Continuous Evaluation
As with models (Chapter 25), evaluation is not a one-time gate but an ongoing practice. Agents are fragile to change — adjusting a prompt, swapping a model, or editing a tool can silently break behavior that used to work. Re-run your eval set after every meaningful change to catch these regressions before they reach users. A standing agent eval set is your safety net against the quiet breakage that creeps in as a system evolves.
The Verification Theme, Again
This chapter is the verification spine of the book applied to agents — and for agents the stakes are highest, because they act. A model that is wrong says something incorrect; an agent that is wrong does something incorrect. Before you trust an agent with real actions, you must be able to observe its behavior and evaluate that it behaves correctly. Observability plus evaluation is the verification of agents, and it is what stands between an impressive demo and a system you can responsibly deploy.
Summary
Agents are hard to evaluate because they take many fallible steps, their success depends on the whole trajectory, they are non-deterministic, and they involve tools. Observability — recording each step through tracing — is the foundation, since you cannot fix what you cannot see, and a complete trace turns an opaque agent into a readable story. You evaluate the trajectory, not just the final output, using metrics like success rate, efficiency, tool-use accuracy, and failure analysis, measured against your own eval set of representative tasks. Common failures (loops, wrong tools, ignored observations) reveal themselves in traces, and evaluation must be continuous to catch the regressions that changes introduce. For agents that act, this observe-and-evaluate discipline is the verification that makes them trustworthy.
Seeing and judging an agent's behavior naturally raises the question of keeping it safe. Chapter 45 confronts the safety and security of agents head-on — including prompt injection, the defining threat of systems that act on untrusted information.
Exercises
- 1Explain why agents are harder to evaluate than single model outputs. List at least three reasons specific to the multi-step, tool-using nature of agents.

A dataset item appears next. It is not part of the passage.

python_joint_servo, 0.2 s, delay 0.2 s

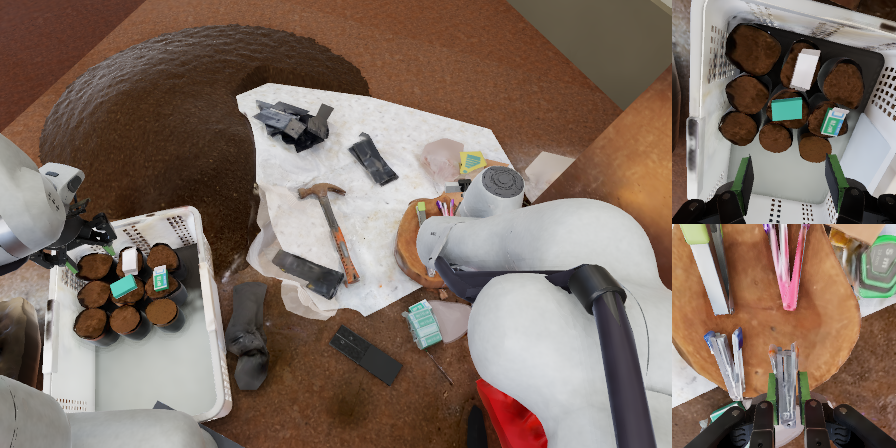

- 2Add step-level tracing to an agent loop and run it on a task. Read the resulting trace and describe, step by step, what the agent did.
- 3Explain the difference between evaluating an agent's final output and evaluating its trajectory. Give an example where the final answer is right but the trajectory is poor.
- 4Define three metrics for judging whether an agent succeeded, and explain what each one tells you that the others do not.
- 5Build a small agent eval set with at least three tasks, each with a clear success check. Run an agent against it and interpret the results.
- 6Take a trace from a failed agent run (real or imagined) and diagnose the cause using the common-failures list. Explain how the trace revealed the problem.